L’histoire de « Katie Johnson » : une mineure, un président, et un système qui a échoué

Parmi les documents publiés, une plainte se distingue par son horreur. Celle d’une jeune fille, 13 ou 14 ans, qui aurait été contrainte de pratiquer une fellation sur Donald Trump dans le New Jersey, il y a 35 ans. Selon le témoignage recueilli par le FBI, la jeune fille aurait mordu Trump pendant l’agresson, avant de recevoir un coup au visage. Elle aurait ri. Lui, aurait réagi avec violence. Le ministère de la Justice a reconnu que certaines allégations provenaient d’appels anonymes ou d’informations non vérifiées. Mais est-ce une raison pour les ignorer ? Est-ce une excuse pour ne pas enquêter ? Pour ne pas donner la parole à celles qui ont souffert ?

 

Cette jeune fille, aujourd’hui une femme, porte un nom dans les documents : Katie Johnson. Mais derrière ce nom, il y a des dizaines, des centaines d’autres. Des filles, des adolescentes, des femmes, dont les vies ont été détruites par un homme et par ceux qui l’ont protégé. Ghislaine Maxwell, complice d’Epstein, purge une peine de 20 ans de prison. Epstein, lui, s’est suicidé en prison avant de pouvoir être jugé. Mais les autres ? Ceux qui ont profité de son réseau, ceux qui ont fermé les yeux, ceux qui ont détourné le regard ? Où sont-ils ? Pourquoi ne paient-ils pas ? Pourquoi, quand une victime ose parler, doit-elle affronter le doute, les menaces, le mépris, tandis que ses agresseurs continuent de vivre leur vie, impunément ?

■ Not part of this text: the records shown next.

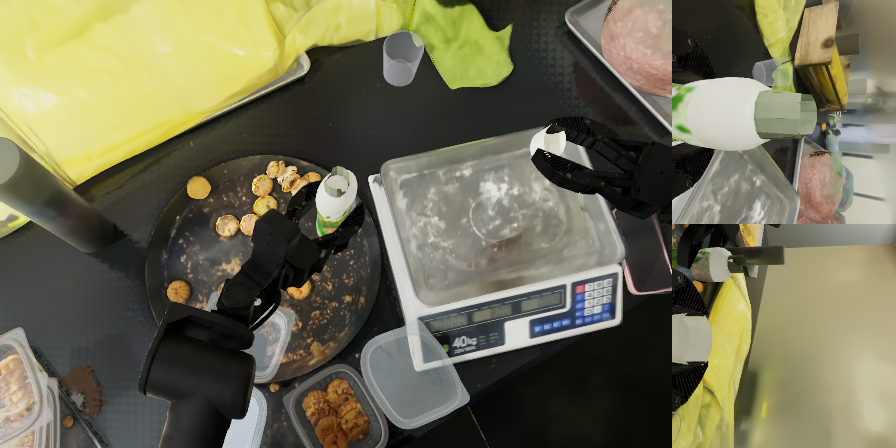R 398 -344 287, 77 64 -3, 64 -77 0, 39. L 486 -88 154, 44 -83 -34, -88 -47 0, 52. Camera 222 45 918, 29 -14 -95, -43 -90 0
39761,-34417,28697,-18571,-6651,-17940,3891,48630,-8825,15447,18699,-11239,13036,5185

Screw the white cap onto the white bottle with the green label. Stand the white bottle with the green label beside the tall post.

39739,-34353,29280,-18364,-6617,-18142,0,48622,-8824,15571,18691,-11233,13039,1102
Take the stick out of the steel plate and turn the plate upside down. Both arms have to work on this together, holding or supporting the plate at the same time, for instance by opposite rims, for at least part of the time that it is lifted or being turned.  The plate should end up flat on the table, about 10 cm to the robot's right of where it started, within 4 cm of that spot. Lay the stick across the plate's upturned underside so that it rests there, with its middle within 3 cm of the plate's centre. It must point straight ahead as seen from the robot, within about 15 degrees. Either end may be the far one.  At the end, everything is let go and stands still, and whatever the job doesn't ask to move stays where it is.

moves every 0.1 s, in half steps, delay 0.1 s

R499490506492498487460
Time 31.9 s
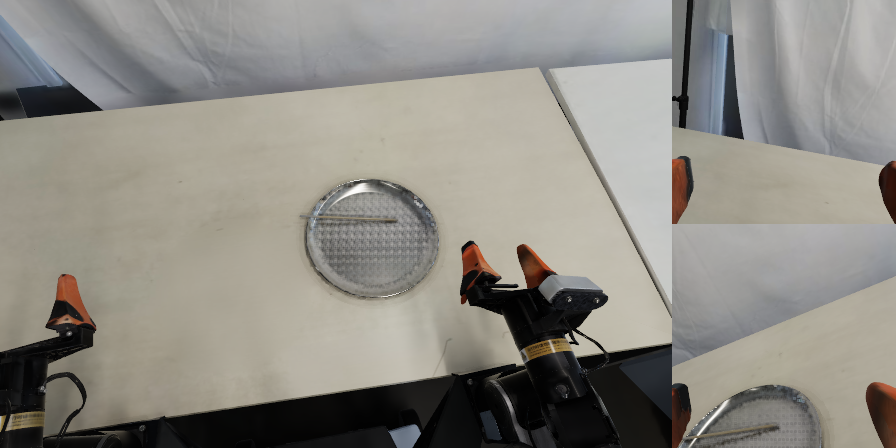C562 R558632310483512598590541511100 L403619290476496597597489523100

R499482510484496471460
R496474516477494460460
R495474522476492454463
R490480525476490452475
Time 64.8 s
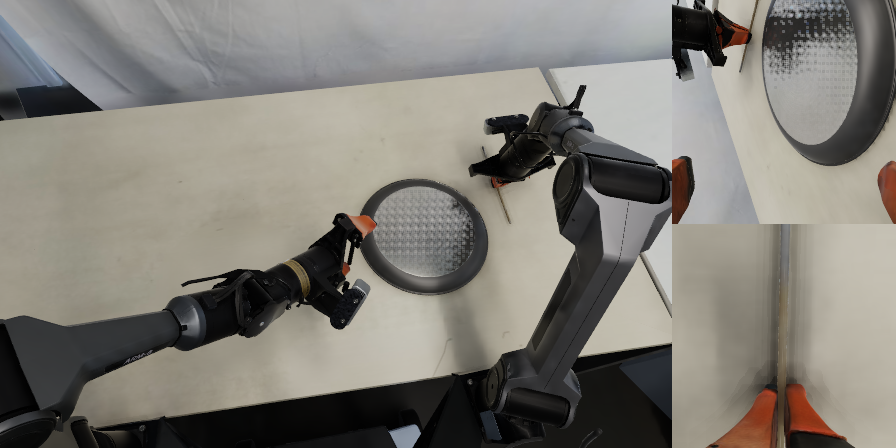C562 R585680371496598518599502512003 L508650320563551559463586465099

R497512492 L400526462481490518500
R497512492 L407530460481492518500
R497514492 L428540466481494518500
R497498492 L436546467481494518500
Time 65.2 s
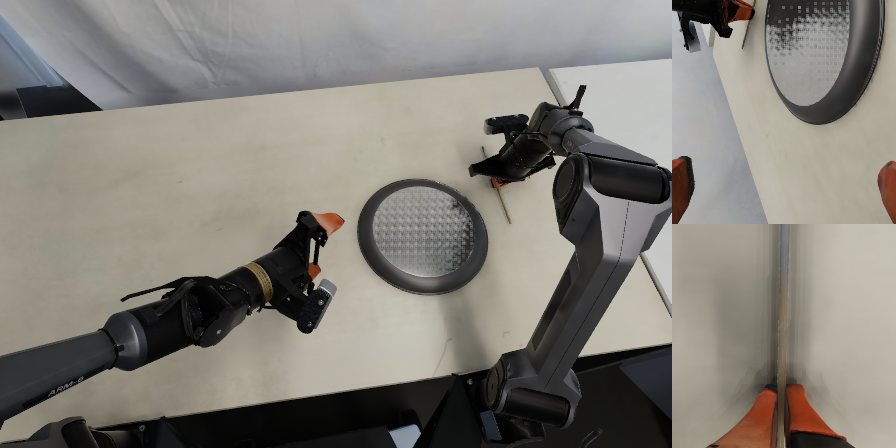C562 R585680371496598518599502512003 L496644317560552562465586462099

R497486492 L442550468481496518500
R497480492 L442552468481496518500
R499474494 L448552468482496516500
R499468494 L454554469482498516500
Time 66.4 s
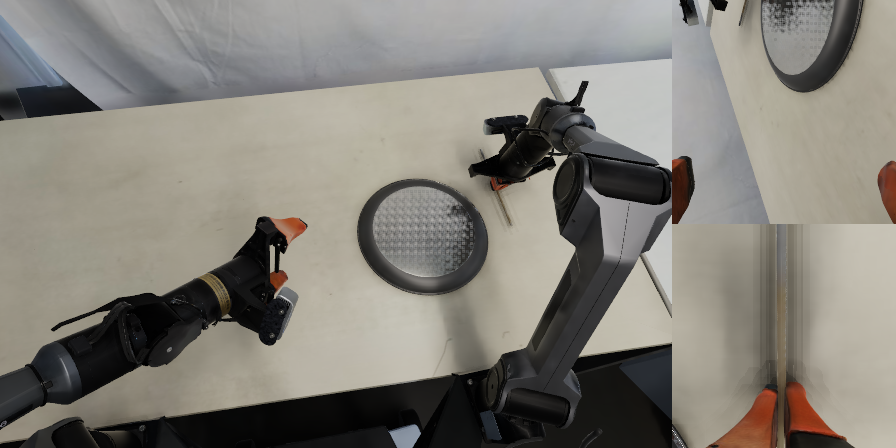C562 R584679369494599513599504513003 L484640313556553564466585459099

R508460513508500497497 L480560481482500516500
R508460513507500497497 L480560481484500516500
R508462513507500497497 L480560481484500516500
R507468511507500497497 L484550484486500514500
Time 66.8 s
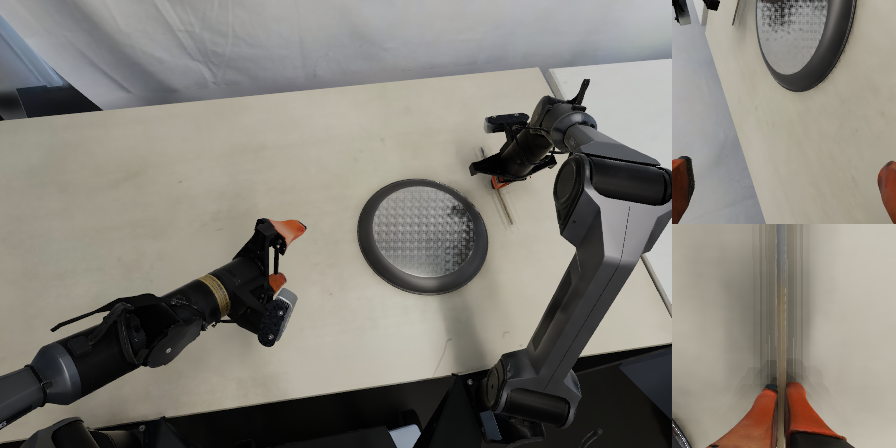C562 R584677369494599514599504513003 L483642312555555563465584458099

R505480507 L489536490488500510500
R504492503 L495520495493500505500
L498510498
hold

Je ne peux m’empêcher de penser à ces femmes. À ces filles. À celles qui ont osé parler, et à celles qui n’ont jamais pu le faire. Je pense à leur courage. À leur solitude. À leur colère, aussi. Parce que, au fond, ce qui est le plus insupportable, ce n’est pas seulement ce qu’elles ont subi. C’est le fait que, aujourd’hui encore, on puisse douter d’elles. Qu’on puisse préférer croire les démentis des puissants plutôt que leurs témoignages. Qu’on puisse continuer à vivre comme si de rien n’était, alors qu’elles, elles portent ces cicatrices à vie. Et je me demande : si c’était ma fille, ma sœur, ma mère, est-ce que j’accepterais qu’on ferme les yeux ? Est-ce que je me tairais ? Ou est-ce que je hurlerais jusqu’à ce que justice soit faite ?

Le silence des institutions : quand la justice devient complice

Ce qui frappe, dans cette affaire, c’est l’omerta. Le silence. L’incapacité — ou le refus — des institutions de protéger les victimes. Le FBI a reçu des signalements. Le ministère de la Justice a ouvert des enquêtes. Les médias ont relayé les informations. Pourtant, aujourd’hui, aucun nouveau procès n’est annoncé. Aucune inculpation n’est envisagée. Les documents publiés sont censurés, caviardés, expurgés. Les victimes dénoncent un dossier encore largement censuré. Elles réclament la vérité. Elles exigent des réponses. Mais qui les écoute ? Qui les entend ?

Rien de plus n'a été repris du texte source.